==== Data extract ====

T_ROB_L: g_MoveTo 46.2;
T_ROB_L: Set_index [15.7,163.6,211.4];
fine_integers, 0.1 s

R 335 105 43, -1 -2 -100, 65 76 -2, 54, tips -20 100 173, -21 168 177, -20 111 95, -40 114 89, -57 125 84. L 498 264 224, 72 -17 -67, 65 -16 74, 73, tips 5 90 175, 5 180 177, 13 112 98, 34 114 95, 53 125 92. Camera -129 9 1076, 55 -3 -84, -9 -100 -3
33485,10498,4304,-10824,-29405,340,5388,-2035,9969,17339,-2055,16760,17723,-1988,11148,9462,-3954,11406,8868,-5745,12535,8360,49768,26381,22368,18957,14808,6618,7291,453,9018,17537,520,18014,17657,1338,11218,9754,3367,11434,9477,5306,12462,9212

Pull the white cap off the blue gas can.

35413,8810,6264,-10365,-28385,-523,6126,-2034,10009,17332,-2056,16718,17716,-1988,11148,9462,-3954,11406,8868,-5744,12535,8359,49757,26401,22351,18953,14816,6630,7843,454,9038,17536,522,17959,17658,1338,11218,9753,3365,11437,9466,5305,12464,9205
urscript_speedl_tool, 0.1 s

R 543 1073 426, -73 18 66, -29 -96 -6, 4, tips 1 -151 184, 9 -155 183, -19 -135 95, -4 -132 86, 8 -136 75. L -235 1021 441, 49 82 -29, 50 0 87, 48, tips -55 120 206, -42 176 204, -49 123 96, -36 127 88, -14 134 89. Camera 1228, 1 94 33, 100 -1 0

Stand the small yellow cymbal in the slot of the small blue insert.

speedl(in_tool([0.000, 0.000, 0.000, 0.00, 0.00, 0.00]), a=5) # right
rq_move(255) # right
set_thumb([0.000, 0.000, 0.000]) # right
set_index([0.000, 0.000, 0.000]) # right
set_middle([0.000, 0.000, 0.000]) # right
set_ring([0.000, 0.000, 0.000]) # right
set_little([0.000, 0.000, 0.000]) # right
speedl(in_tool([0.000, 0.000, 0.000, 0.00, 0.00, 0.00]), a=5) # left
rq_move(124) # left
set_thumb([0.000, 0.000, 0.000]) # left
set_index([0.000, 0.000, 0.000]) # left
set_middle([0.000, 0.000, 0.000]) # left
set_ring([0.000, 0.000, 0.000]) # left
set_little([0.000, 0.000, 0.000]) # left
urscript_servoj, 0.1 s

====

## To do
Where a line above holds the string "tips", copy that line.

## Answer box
R 335 105 43, -1 -2 -100, 65 76 -2, 54, tips -20 100 173, -21 168 177, -20 111 95, -40 114 89, -57 125 84. L 498 264 224, 72 -17 -67, 65 -16 74, 73, tips 5 90 175, 5 180 177, 13 112 98, 34 114 95, 53 125 92. Camera -129 9 1076, 55 -3 -84, -9 -100 -3
R 543 1073 426, -73 18 66, -29 -96 -6, 4, tips 1 -151 184, 9 -155 183, -19 -135 95, -4 -132 86, 8 -136 75. L -235 1021 441, 49 82 -29, 50 0 87, 48, tips -55 120 206, -42 176 204, -49 123 96, -36 127 88, -14 134 89. Camera 1228, 1 94 33, 100 -1 0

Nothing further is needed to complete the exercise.